In addition, in the SAVUSA POEM series, ‘The God-Given Land’: Religious Perspectives on Land Reform in South Africa by Eddy van der Borght (ed.) has been published. The contributions in the book focus on the understanding of land in Africa and the importance it has for people. People feel strongly connected to the area they live in, the soil they live on, and in many cultures this strong connection is linked with strong religious convictions. The volume offers sociological analyses, theological evaluations and an ethical assessment of the South African land issue.
For more information on the books, visit the publications pages.
June 2009: New SAVUSA publications
Two new SAVUSA publications have seen the light, both published together with UNISA Press. The Ndebele Nation: Hegemony, Memory, Historiography by Sabelo Ndlovu-Gatsheni and Thinking Diversity, Building Cohesion: a Transnational Dialogue on Education by Mokubung Nkomo and Saloshna Vandeyar (eds.).
The Ndebele Nation is the first mayor study since the 1970s on the history of the Southern African kingdom of the Ndebele of Zimbabwe.
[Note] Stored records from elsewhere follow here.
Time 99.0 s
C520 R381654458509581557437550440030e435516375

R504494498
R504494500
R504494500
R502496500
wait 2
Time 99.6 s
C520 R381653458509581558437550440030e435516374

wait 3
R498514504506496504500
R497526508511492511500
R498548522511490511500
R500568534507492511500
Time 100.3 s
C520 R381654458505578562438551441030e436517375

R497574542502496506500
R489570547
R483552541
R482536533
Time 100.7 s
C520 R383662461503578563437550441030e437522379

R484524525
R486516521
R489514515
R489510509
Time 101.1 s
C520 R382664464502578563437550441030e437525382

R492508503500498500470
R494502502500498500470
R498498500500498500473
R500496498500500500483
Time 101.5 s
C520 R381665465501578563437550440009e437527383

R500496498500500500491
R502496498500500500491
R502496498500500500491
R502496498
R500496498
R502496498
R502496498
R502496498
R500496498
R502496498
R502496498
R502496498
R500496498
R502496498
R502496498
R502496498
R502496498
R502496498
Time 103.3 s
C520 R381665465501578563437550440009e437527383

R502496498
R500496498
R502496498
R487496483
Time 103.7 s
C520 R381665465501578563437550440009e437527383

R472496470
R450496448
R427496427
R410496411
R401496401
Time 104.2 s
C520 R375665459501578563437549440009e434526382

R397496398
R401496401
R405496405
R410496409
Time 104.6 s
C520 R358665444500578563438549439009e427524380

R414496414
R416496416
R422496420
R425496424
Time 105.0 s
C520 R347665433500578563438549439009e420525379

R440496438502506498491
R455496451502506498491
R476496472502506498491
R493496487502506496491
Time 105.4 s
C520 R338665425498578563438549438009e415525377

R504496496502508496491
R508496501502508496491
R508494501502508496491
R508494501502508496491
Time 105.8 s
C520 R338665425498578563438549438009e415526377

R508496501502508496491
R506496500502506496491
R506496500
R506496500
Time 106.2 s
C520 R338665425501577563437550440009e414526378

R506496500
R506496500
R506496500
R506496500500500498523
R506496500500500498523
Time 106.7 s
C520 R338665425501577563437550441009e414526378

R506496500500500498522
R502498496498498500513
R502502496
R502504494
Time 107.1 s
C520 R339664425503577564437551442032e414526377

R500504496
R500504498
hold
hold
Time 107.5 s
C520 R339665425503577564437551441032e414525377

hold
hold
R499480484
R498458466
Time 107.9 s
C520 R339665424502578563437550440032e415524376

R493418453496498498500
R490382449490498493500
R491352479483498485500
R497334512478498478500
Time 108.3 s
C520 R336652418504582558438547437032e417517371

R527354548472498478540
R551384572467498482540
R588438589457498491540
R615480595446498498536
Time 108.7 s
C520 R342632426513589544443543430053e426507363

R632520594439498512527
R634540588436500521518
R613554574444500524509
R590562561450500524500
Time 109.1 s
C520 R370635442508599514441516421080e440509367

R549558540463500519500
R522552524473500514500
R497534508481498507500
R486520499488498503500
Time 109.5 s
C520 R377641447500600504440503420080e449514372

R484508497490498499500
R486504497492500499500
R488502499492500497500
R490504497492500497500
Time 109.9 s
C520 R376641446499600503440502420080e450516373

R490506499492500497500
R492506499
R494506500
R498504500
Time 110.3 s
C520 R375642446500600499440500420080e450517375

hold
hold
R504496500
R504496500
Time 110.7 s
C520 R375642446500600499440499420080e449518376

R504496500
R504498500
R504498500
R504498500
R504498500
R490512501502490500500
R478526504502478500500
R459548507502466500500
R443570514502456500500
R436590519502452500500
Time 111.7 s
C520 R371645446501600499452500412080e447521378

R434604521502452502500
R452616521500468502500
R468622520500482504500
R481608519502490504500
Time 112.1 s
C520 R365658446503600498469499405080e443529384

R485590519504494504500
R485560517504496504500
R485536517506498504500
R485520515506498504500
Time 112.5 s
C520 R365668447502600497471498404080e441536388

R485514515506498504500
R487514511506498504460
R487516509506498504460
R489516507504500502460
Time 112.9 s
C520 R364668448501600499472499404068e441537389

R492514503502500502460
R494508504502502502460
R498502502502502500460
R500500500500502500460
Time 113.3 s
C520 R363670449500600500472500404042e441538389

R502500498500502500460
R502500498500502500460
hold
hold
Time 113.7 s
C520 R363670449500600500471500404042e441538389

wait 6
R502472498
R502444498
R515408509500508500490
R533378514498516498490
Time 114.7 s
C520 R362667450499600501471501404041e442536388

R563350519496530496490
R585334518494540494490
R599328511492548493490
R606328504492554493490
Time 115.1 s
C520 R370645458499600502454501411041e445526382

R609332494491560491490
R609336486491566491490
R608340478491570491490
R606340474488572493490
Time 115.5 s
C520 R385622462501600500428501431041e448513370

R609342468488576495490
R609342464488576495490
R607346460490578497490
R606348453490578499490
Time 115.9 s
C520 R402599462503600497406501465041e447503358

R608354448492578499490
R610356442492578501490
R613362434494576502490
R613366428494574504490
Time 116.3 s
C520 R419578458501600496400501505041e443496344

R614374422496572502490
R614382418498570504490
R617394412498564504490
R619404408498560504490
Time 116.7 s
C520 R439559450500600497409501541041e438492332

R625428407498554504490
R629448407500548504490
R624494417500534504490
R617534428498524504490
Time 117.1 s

This book delves deep into issues of state formation, nation-building, style of governance, hegemony, memory and the idea of a Ndebele ‘nation’ rather than a ‘tribe’. A richly nuanced historical portrait of the pre-colonial Ndebele political and social life is provided.
The book is at once a major historical reconstruction of an African pre-colonial society, engaging with key hegemonic and ideological issues while at the same time contextualising all this in a broad historiography and critical social theory in the period from the nineteenth century to the mid-twentieth century. This book makes a bold challenge to the mythology of Ndebele ‘exceptionalism’ that was used by colonialists to justify their colonial mission.
Thinking Diversity, Building Cohesion is a cooperation between the University of Pretoria and the South African Human Rights Commission. The book is composed of papers submitted to a colloquium on issues of diversity education.
The book draws attention to complexities in the ways difference and diversity express themselves in schools and class rooms and it takes us into multi-perspectival and comparative analyses of what sustains deep divisions among students at all levels of the education system. The authors of this collection dig deep and what they find is a series of tensions: resistance and resilience, continuities and change, postcolonial conditioning and liberation impulses, assimilation and dissent. Race, the contributors argue, seldom operates on its own.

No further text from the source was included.